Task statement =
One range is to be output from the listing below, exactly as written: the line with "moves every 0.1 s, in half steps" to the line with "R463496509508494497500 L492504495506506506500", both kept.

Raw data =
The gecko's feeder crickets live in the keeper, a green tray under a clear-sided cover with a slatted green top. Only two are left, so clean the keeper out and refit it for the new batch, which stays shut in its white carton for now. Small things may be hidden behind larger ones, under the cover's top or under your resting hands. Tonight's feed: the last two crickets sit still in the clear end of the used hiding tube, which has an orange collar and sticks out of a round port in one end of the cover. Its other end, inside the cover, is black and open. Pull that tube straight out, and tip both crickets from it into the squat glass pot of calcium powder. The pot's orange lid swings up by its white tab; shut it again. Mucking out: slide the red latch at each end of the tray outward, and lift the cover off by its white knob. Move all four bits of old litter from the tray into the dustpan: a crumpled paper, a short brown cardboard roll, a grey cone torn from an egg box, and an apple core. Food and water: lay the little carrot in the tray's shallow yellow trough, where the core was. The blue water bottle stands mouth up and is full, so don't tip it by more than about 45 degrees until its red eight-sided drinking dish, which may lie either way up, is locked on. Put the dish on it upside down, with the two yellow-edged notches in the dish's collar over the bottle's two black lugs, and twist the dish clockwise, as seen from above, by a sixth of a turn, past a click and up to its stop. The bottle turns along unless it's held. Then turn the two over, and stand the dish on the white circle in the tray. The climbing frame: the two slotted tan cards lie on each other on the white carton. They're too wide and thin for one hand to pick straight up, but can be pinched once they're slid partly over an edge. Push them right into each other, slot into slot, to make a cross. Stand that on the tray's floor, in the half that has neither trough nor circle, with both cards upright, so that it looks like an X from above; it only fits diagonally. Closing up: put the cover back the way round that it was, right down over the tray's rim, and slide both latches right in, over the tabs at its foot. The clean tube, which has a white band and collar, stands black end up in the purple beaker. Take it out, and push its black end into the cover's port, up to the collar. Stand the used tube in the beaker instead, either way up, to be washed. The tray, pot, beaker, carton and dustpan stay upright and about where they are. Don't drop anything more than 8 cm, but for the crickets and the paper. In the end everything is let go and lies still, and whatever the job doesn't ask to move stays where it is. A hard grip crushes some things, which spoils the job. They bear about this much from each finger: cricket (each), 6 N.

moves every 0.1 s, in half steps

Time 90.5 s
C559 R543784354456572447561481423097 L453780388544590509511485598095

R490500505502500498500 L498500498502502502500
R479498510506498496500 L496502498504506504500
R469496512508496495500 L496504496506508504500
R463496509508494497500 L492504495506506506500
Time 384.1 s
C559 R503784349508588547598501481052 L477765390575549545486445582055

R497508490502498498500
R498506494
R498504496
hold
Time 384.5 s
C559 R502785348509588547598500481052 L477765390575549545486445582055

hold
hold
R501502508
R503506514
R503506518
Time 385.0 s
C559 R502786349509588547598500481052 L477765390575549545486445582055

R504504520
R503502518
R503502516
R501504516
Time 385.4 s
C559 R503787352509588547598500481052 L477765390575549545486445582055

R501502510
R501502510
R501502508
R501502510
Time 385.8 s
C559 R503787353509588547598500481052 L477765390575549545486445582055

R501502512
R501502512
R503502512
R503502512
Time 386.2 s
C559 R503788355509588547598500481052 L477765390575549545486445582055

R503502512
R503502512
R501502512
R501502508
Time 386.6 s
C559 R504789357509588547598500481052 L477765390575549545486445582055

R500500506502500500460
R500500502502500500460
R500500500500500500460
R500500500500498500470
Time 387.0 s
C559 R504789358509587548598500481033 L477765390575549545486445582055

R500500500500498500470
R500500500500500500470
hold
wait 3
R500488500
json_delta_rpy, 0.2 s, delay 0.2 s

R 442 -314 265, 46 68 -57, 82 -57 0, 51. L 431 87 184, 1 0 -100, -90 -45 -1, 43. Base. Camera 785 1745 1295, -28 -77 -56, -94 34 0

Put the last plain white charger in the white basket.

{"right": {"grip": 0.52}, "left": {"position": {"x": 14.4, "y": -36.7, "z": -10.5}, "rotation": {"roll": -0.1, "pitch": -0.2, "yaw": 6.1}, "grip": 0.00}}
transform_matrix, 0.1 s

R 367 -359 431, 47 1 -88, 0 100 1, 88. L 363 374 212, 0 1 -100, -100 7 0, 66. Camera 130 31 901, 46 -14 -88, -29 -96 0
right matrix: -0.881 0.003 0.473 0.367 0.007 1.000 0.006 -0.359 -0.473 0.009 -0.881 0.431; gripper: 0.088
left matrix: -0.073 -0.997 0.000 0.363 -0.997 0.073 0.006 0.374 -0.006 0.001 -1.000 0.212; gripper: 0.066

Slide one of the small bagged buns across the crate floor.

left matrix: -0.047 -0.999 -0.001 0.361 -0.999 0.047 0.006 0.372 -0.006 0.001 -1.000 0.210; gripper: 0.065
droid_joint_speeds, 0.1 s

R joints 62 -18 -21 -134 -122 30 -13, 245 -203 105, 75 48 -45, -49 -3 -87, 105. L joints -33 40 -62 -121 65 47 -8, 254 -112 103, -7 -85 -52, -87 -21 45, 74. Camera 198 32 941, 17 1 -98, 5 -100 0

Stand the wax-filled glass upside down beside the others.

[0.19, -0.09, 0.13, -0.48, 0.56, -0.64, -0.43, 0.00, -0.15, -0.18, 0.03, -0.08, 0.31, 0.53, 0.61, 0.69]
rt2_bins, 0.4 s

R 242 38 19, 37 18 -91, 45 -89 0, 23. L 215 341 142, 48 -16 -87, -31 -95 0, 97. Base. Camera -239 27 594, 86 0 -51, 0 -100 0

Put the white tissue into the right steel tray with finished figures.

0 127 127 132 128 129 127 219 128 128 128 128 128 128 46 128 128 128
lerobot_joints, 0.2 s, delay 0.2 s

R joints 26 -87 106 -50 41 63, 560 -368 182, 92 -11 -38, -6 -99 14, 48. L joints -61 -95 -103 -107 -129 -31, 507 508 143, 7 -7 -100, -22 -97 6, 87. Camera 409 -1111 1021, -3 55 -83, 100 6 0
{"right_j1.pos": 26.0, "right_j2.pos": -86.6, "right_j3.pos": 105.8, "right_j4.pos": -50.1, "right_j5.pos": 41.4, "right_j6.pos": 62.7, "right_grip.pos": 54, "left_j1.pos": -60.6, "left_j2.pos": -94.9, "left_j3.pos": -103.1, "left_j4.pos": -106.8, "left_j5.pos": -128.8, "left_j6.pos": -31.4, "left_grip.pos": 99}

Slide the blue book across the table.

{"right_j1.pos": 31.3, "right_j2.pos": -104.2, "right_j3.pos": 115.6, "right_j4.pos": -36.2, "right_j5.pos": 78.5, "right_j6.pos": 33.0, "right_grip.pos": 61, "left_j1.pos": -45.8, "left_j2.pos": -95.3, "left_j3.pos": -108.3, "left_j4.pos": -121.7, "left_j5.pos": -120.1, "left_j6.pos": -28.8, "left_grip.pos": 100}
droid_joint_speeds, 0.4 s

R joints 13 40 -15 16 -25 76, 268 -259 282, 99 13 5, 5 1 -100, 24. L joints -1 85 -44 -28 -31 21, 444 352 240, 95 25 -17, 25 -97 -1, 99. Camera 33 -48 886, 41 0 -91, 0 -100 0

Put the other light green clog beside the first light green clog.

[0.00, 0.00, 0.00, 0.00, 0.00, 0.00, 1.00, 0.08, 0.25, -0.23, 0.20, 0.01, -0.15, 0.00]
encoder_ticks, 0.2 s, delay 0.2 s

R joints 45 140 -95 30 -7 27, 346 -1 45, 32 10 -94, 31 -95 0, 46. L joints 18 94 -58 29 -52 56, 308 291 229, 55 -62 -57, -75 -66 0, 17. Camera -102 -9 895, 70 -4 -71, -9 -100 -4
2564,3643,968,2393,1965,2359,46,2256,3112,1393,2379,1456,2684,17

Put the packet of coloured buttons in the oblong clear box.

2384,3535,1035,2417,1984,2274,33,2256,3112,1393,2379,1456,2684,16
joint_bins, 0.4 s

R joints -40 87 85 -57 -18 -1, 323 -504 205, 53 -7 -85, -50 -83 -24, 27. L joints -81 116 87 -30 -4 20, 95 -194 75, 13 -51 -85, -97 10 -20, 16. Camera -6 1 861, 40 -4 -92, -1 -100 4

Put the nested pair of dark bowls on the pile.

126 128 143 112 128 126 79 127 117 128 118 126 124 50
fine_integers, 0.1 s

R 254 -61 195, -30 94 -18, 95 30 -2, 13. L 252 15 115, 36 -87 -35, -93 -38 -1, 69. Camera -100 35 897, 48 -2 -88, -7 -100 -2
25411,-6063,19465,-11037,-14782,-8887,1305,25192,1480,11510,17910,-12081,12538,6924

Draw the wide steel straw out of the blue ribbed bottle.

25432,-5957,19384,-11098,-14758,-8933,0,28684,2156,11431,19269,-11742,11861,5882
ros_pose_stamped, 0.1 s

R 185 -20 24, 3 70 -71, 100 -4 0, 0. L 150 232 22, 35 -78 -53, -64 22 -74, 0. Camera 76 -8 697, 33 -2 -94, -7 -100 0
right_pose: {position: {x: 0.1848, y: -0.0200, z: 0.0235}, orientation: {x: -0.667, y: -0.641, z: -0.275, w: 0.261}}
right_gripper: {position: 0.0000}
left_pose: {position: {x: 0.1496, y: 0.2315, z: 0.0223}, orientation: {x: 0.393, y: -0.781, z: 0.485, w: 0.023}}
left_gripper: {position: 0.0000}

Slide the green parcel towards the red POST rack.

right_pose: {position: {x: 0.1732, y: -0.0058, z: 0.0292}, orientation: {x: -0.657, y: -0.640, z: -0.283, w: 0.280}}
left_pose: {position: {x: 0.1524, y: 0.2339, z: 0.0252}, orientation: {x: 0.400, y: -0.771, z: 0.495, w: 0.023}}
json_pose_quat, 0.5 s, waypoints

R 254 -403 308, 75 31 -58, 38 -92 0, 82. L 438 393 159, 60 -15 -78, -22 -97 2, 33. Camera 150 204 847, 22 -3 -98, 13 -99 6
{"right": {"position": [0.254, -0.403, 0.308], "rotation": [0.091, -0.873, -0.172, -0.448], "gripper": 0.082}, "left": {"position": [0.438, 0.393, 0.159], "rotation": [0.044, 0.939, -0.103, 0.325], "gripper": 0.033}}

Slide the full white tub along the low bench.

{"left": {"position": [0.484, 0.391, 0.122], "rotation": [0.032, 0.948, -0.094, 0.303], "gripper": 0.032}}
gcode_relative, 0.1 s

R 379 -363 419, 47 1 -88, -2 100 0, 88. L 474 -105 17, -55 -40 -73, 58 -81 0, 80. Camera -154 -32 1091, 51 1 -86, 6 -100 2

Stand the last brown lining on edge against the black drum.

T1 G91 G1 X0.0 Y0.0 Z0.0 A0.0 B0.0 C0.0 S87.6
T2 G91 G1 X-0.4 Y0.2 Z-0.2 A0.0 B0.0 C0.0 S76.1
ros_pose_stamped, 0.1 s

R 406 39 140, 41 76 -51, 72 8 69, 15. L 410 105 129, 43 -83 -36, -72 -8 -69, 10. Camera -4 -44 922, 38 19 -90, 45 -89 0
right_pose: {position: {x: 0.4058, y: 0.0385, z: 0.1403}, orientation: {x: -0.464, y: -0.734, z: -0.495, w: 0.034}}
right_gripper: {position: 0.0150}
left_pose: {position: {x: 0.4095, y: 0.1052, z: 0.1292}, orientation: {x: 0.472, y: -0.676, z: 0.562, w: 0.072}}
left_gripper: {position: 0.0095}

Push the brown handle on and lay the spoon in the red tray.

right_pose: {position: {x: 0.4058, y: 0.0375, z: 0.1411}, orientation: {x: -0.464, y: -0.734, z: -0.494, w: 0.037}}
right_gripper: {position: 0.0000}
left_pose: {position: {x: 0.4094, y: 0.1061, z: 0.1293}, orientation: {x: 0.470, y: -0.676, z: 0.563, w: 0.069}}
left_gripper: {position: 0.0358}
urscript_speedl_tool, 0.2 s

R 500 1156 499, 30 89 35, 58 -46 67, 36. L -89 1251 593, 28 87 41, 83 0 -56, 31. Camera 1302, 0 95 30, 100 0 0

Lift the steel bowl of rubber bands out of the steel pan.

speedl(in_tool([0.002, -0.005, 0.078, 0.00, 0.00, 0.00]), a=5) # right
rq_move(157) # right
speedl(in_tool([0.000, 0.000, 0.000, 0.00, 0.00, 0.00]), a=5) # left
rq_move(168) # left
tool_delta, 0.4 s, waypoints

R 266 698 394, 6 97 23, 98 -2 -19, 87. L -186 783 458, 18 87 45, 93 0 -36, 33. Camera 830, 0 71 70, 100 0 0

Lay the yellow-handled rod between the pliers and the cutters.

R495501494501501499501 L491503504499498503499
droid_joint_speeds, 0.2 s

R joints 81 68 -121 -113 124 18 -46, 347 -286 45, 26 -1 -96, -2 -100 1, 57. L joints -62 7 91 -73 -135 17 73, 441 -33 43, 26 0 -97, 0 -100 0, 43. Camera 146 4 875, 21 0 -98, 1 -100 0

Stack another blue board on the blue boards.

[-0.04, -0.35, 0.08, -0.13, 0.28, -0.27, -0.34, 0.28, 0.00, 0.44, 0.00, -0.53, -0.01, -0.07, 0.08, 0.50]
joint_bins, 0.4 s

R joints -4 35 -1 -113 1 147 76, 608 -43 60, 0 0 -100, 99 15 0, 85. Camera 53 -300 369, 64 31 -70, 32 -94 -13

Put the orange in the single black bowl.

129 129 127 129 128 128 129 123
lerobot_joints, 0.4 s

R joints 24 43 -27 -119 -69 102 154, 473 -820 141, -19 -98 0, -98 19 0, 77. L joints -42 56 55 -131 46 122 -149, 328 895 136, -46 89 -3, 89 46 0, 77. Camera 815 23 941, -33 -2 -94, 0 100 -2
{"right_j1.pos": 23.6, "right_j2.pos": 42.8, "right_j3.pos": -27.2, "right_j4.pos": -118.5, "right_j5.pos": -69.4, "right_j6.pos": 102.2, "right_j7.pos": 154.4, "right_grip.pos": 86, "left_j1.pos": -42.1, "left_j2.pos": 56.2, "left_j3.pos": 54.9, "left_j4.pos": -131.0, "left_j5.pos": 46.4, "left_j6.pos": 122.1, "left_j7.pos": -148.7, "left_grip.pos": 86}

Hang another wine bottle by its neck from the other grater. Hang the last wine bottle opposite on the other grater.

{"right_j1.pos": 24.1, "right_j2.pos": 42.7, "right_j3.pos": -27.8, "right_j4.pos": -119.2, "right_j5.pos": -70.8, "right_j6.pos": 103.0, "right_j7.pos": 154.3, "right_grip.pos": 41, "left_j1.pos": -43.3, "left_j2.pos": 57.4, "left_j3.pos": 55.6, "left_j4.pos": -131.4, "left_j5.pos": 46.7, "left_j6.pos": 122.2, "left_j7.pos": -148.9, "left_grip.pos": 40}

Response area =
moves every 0.1 s, in half steps

Time 90.5 s
C559 R543784354456572447561481423097 L453780388544590509511485598095

R490500505502500498500 L498500498502502502500
R479498510506498496500 L496502498504506504500
R469496512508496495500 L496504496506508504500
R463496509508494497500 L492504495506506506500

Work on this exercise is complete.